GR L 22050; (June, 1968) (Digest)
G.R. No. L-22050 June 13, 1968
PAN PACIFIC COMPANY (PHILIPPINES), plaintiff-appellee, vs. PHILIPPINE ADVERTISING CORPORATION and JOHN W. MEARS, defendants, PHILIPPINE ADVERTISING CORPORATION, defendant-appellant.
FACTS
The plaintiff, Pan Pacific Company (Philippines), distributor of Brunswick-Balke-Collender Company, entered into agreements with the defendant Philippine Advertising Corporation, through its president John W. Mears, for the supply and installation of bowling alleys. The first agreement (Exhibit A) was a firm quotation for twelve (12) bowling alleys at P85,948.42, explicitly stating it did not include freight charges for accessories from the U.S. The second agreement (Exhibit D) was a tentative quotation for six (6) additional alleys at P48,107.24, subject to price adjustments and also excluding freight charges, and specifying that any luxury or additional sales tax imposed would be for the defendant’s account. The plaintiff sought to recover an unpaid balance of P92,406.73 under the first cause of action for these alleys, which sum included added charges for inland freight, ocean freight, arrastre, and sales tax. The defendant corporation denied liability, contending that these additional charges should be deemed included in the quoted price, that eight installed alleys were second-hand and of lower quality than ordered, and that the installations were defective.
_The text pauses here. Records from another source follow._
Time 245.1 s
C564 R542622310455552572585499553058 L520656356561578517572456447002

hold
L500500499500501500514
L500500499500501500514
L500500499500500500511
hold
The trial court ruled in favor of the plaintiff, awarding the claimed amounts, moral and exemplary damages, and attorney’s fees.
ISSUE
The primary issue is whether the defendant Philippine Advertising Corporation is liable to pay the plaintiff the additional charges for inland freight, ocean freight, arrastre, and sales tax over the quoted prices for the bowling alleys, and whether the awards for damages and attorney’s fees are proper.
RULING
The Supreme Court affirmed the decision of the Court of First Instance of Manila. It held that the defendant is liable for the additional charges. The agreements (Exhibits A and D) explicitly stated that the quoted prices did not include freight charges for accessories ordered from the United States, and Exhibit D specifically placed any additional sales tax on the defendant. The Court found the plaintiff’s interpretation—that “accessories” included all parts of the bowling alley—to be consistent with the understanding of the parties. The Court rejected the defendant’s claims regarding second-hand alleys and defective installation for lack of sufficient evidence. Furthermore, the Court upheld the award of moral and exemplary damages and attorney’s fees, finding that the defendant acted in gross and evident bad faith, wantonly and oppressively refusing to pay its just obligation despite deriving lucrative income from the alleys, and that the defendant’s president demonstrated arrogance and discourtesy. The awards were deemed proper under Article 2208 of the New Civil Code.